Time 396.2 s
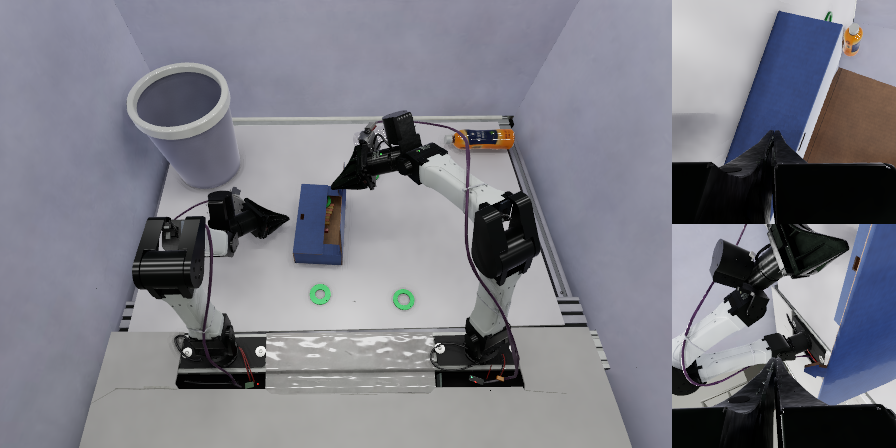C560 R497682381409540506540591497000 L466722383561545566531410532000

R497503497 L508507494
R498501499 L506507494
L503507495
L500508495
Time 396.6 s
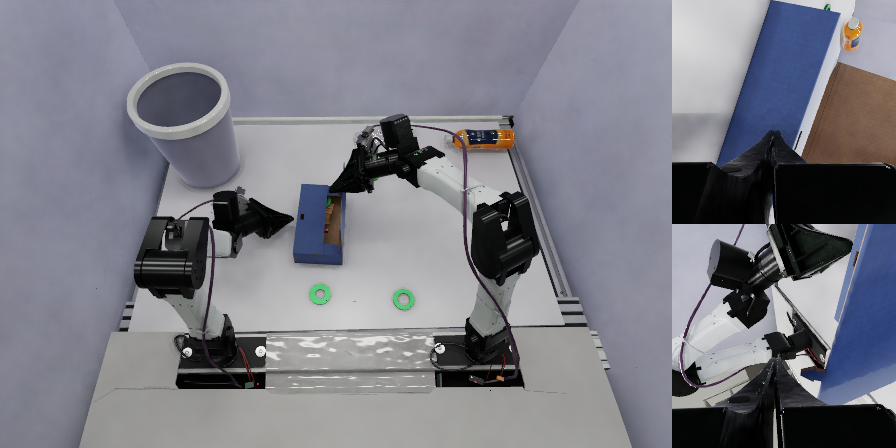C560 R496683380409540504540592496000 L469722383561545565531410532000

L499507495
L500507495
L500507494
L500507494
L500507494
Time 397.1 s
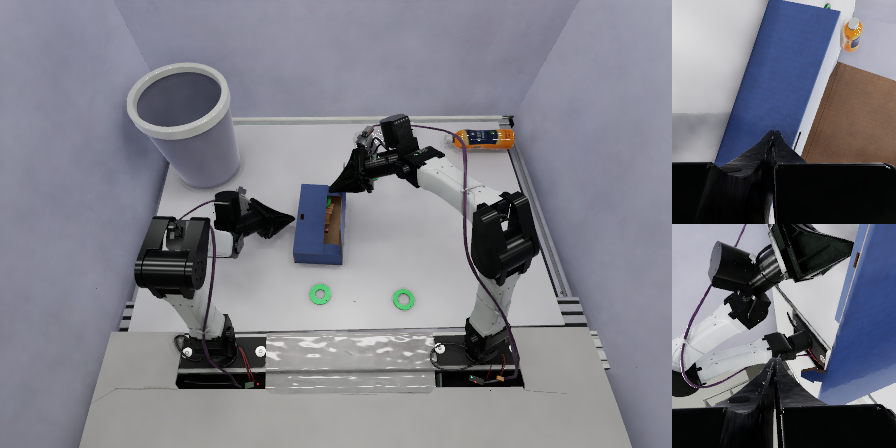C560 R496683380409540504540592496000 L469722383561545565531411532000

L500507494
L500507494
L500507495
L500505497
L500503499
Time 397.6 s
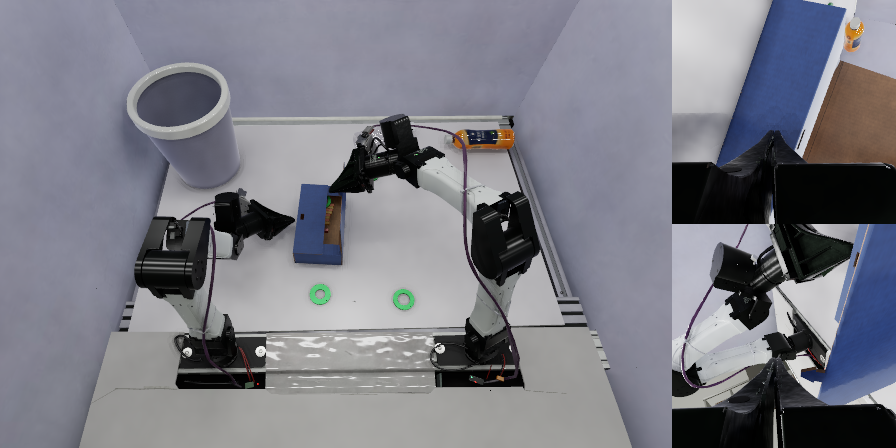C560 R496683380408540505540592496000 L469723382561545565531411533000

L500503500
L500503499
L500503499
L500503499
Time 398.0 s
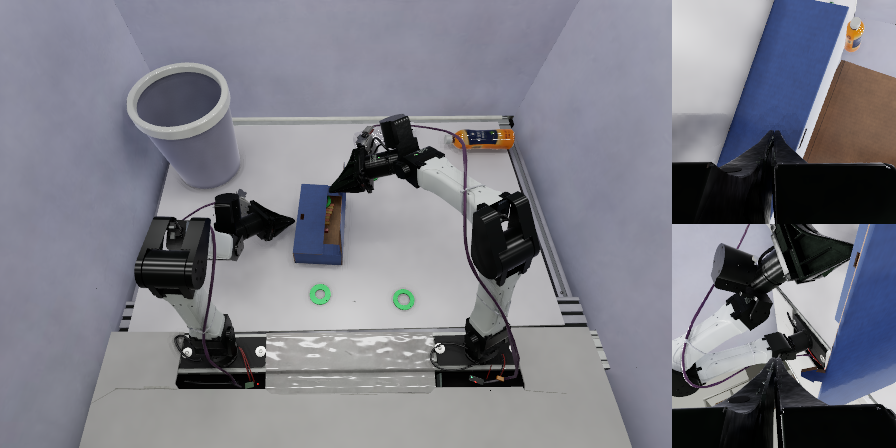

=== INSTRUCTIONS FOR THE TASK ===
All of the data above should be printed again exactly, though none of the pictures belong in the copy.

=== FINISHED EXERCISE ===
Time 396.2 s
C560 R497682381409540506540591497000 L466722383561545566531410532000

R497503497 L508507494
R498501499 L506507494
L503507495
L500508495
Time 396.6 s
C560 R496683380409540504540592496000 L469722383561545565531410532000

L499507495
L500507495
L500507494
L500507494
L500507494
Time 397.1 s
C560 R496683380409540504540592496000 L469722383561545565531411532000

L500507494
L500507494
L500507495
L500505497
L500503499
Time 397.6 s
C560 R496683380408540505540592496000 L469723382561545565531411533000

L500503500
L500503499
L500503499
L500503499
Time 398.0 s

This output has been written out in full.